No? So what is the feeling we’re looking for?
It’s the dream. The dream, the dream, the dream. I’ll say it again, the dream — the dream that, if I buy this product, it will renew my life’s experience in some significant way, e.g., it will make me invulnerable to disease, it will make me fabulously rich, it will make me look like a movie star, etc., etc.
So yeah, honest marketing is an oxymoron — at least entirely honest marketing.
Because as marketers we are not going to sell anything by dwelling just as much on the drawbacks of a product or service as on the potential benefits, which would be the truly honest approach.
We are not going to sell anything if we don’t communicate the dream that everyone is really buying.
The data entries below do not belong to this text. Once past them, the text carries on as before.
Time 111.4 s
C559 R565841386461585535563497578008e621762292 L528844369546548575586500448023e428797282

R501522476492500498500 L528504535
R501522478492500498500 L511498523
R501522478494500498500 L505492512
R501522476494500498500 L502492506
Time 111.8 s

No matter how many people bitch about this or that marketer being dishonest about this or that product or service, the fact is they bought it from that marketer, and the reason they bought it was because that marketer sold them on the dream, and any time you do that, you will be subject — at least occasionally — to accusations of dishonesty, and any time you don’t, you won’t sell.
Now initially, when I was so harshly reminded of this, it was a little depressing — and not just because I started wondering if maybe I’d been a little too honest lately.
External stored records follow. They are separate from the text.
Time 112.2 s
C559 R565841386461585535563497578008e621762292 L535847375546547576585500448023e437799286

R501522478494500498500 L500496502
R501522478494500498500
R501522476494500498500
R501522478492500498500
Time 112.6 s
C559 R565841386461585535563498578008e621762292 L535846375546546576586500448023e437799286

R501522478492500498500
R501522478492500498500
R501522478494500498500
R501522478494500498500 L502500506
But after a little more thought, and a couple of discussions, I began to realize that it’s not a bad thing at all. Yes, we are all addicts of hyperbole, but no matter how much we complain, our behavior says most of us are fairly happy to be so addicted, and that yes, despite all protestations, on some level we actually want to be sold to, so long as it isn’t a hard sell and so long as what’s being sold is that special feeling…
So yes, honesty is the best policy, and I encourage everyone to be careful not to build expectations too high, and to be as honest as possible, including me — but…
… if you hear from a guy making a lot of noise about plain ol’ honesty being the answer to untold riches… keep in mind that he’s lying.
There is a reason this is called marketing, people!; what marketers are really selling is the right to dream, and… we all want — and I think we even all deserve — to dream.

Yes! Yes! Yes! I had a feeling you were going somewhere that last post.
We all want the dream! So find or create the best product you can. Promote it, maybe hype it, but only up to a point. If the product is pretty great and hype is less than ‘over the top,’ then 9 times out of the 10 you get happy customer, you get some money, you keep your reputation is intact and you can sleep at nights with a clear conscience! (sp?)
So be honest, but don’t be a fanatic about it! I enjoyed this so much by the way that I’m thinking will signing up to your list! (Not that I need to be on another list! LOL!)
(strange but cool theme by the way)
WOW>The last 2 posts were a lot of work to tell us something (I hope) most marketers already know.
(and you’re theme is not cool | of course i’ve never liked the colors green and orange very much so i may not be best to say)
Cool theme. Nice blog. And one of many nice posts! And correct conclusion.
Honesty is the best policy as they say. But maybe not the only one. Opinions differ as to what constitutes honesty as I'm sure you know especially in marketing. All in all at the end of the day anyone who pretends not to understand that marketers make their living by selling and that selling involves puttin gthe best light on the product or service is just conning themsleves.
So to all the whiners I would say — stop complaining already and wise up.